随从的脸刷一下红了,憋着嘴也没反驳什么。确实早上那会儿忙里忙外又要帮忙寻男装,都没怎么吃早饭,出来之后一路逛过来,肚子时不时叫唤几声,本来以为有这喧闹就可以给掩盖,想不到还是被听了去。
不过……
“为什么给两个?”
“一个怎么满足得了你?”男人说话的时候,眉眼上扬,一柄纸扇扇啊扇的,明明不是酷暑,非要给自个儿扇出个风来。
随从瞬间在脑海里补了四个字:装模作样!
这四个字还是昨天元妃在看书时低声念出来的,所以当即就把它给记住了。
少年郎不是哪家公子哥,正是当朝太子妃元氏,揣着肉包子的随从是她的贴身丫鬟之一春苑,另一个就是秋棠了。
春苑已经从早上那会儿的震惊中恢复了过来,出门时亏得有秋棠在,不然以她这胆小的性子,早就露出马脚了。
她偷偷瞄了眼面无表情的秋棠,低头暗吋:明明比她只年长了虚一岁,怎么就比她成熟稳重呢?在一起处事这几天,也不见她言笑,绷着张脸,就好像谁成天得罪了她。
不过就是因为渐渐摸清了秋棠的冰冷性子,她才见怪不怪的,有时元妃兴致来了,还会打趣秋棠,即便得到的是对方毫无变化的脸。
“公纸,唔们起辣?”
恪靖唰地打开纸扇,遮挡住半边脸,皱眉不悦道:“吃完了再说话。

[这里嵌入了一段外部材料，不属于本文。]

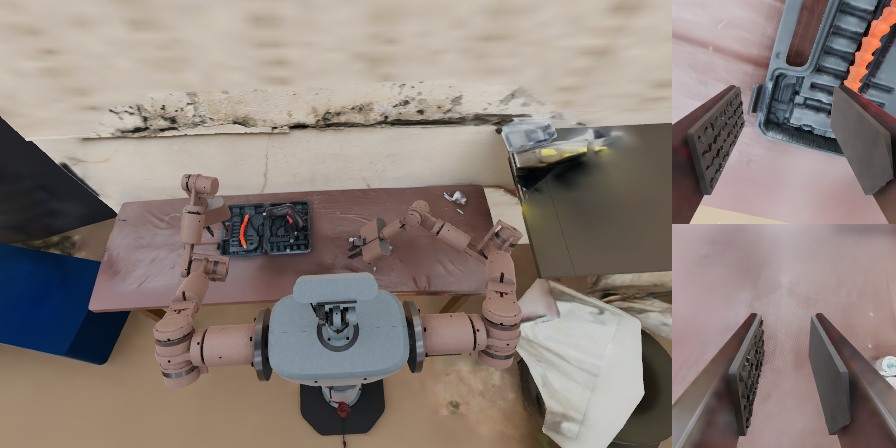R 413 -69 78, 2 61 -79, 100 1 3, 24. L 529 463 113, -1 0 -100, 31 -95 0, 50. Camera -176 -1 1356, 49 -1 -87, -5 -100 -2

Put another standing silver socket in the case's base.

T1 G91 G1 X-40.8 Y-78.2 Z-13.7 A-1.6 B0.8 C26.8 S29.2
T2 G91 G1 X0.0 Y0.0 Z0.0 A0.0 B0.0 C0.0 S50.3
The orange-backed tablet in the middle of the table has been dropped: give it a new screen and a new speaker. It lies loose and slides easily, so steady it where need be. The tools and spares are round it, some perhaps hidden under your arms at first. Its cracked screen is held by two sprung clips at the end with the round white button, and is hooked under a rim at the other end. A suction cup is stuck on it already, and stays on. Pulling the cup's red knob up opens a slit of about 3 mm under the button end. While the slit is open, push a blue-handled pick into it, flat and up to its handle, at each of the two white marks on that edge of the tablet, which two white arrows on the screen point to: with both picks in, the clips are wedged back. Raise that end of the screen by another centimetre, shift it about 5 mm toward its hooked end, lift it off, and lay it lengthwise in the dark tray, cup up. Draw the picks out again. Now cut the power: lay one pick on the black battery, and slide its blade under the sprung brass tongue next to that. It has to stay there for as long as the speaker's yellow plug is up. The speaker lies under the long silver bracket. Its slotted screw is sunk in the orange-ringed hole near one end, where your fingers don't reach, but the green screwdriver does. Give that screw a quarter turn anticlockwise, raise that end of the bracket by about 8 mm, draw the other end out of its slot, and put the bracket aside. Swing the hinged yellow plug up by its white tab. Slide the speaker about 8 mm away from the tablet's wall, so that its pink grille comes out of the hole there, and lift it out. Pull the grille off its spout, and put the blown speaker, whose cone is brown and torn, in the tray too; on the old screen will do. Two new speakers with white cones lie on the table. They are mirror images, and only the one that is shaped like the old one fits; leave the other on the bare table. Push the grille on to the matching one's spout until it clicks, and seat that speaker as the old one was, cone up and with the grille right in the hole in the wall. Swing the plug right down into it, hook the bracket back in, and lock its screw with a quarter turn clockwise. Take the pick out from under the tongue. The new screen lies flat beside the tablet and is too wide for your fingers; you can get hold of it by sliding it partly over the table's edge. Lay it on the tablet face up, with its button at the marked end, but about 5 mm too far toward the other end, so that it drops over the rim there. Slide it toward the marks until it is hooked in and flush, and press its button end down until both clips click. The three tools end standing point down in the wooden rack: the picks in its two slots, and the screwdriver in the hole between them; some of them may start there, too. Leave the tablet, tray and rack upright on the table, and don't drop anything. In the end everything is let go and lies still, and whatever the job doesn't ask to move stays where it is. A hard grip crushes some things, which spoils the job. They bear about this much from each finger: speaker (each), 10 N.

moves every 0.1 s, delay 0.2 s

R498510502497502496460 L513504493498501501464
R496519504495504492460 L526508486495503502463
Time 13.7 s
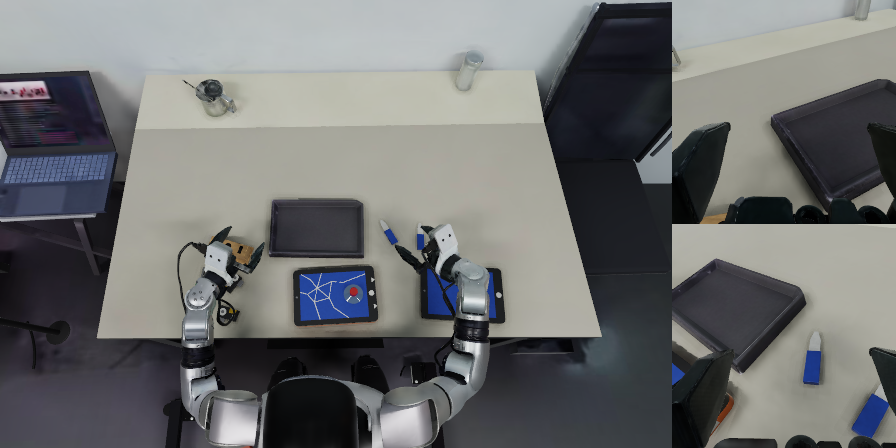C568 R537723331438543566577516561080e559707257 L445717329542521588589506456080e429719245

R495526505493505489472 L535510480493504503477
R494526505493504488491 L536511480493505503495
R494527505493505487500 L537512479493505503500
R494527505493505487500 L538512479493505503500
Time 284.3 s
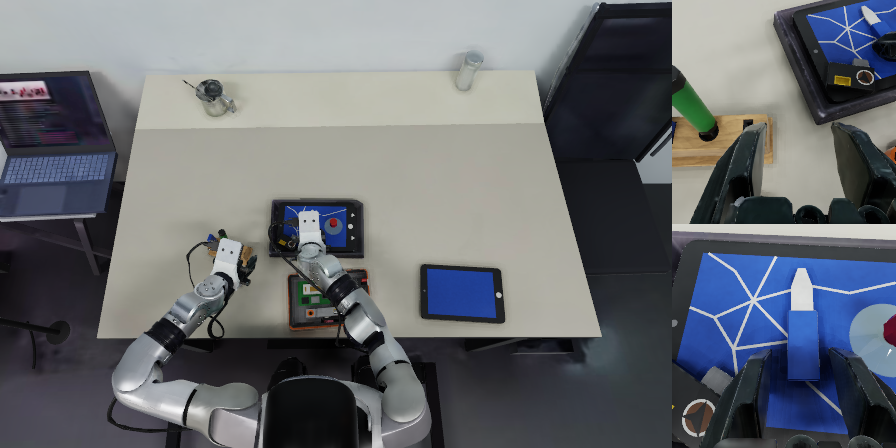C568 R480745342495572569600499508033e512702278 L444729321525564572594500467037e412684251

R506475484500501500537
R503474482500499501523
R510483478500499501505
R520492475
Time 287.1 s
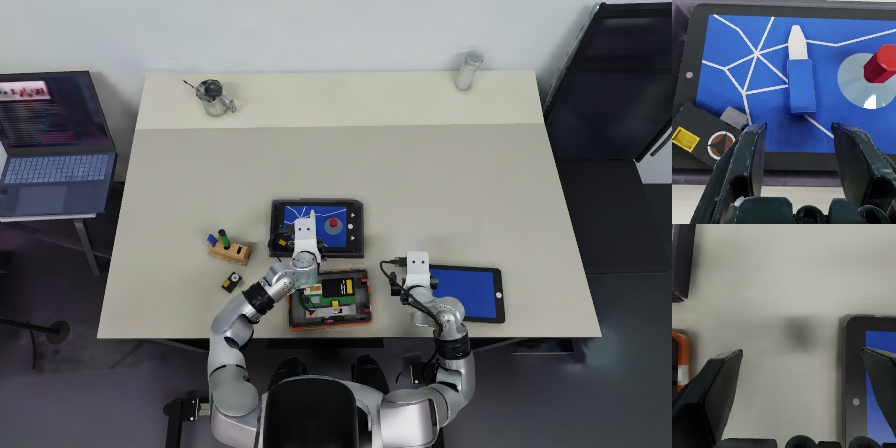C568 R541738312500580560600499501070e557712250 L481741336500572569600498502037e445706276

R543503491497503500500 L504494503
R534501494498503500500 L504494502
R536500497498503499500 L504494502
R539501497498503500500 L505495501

”
春苑把嘴里的包子吞进肚子里,抹着嘴巴问:“公子,我们去哪?”
“嗯,也是,去哪好?”恪靖眼珠子四下扫过,那扇子指向二十步开外点缀得富丽堂皇的一栋楼说,“我们,就去那。”
望着扇子所指的方向,春苑张大了嘴,嘴巴里的肉包子顺势掉下。秋棠眼疾手快,捞过即将与地面亲密接触的包子递给春苑,“当心点,别再掉了。”
三个人一同前往那楼,眼看着越来越近,春苑连忙扯恪靖的衣袖,“公、公公……”
“我可不是阉人。”
春苑翻了个白眼。都什么时辰了还开这种玩笑?
“公子,我们这种地方,进不得,进不得呀进不得!”
恪靖拖长了音调“哦”了声,“为何进不得?”
“那是!那是……”那是男人寻欢作乐的地方,她们几个女人家过去干嘛?万一被戳穿了身份,就是倒大霉的!
“说不出个原因来?秋棠,走。”
见那二人都往前走,春苑在原地跺了跺脚,咬着牙疾步追了上去。